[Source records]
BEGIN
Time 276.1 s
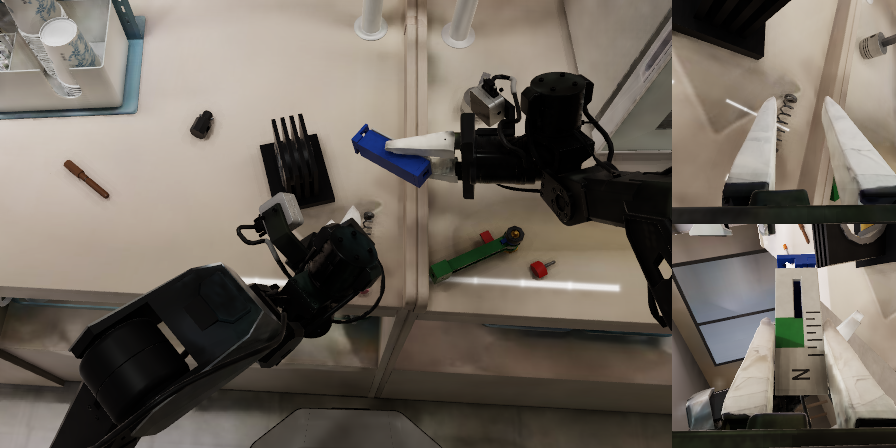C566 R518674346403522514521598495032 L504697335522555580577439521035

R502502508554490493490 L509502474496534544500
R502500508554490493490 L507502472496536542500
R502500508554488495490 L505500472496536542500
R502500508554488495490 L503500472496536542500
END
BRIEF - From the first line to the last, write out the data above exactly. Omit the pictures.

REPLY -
Time 276.1 s
C566 R518674346403522514521598495032 L504697335522555580577439521035

R502502508554490493490 L509502474496534544500
R502500508554490493490 L507502472496536542500
R502500508554488495490 L505500472496536542500
R502500508554488495490 L503500472496536542500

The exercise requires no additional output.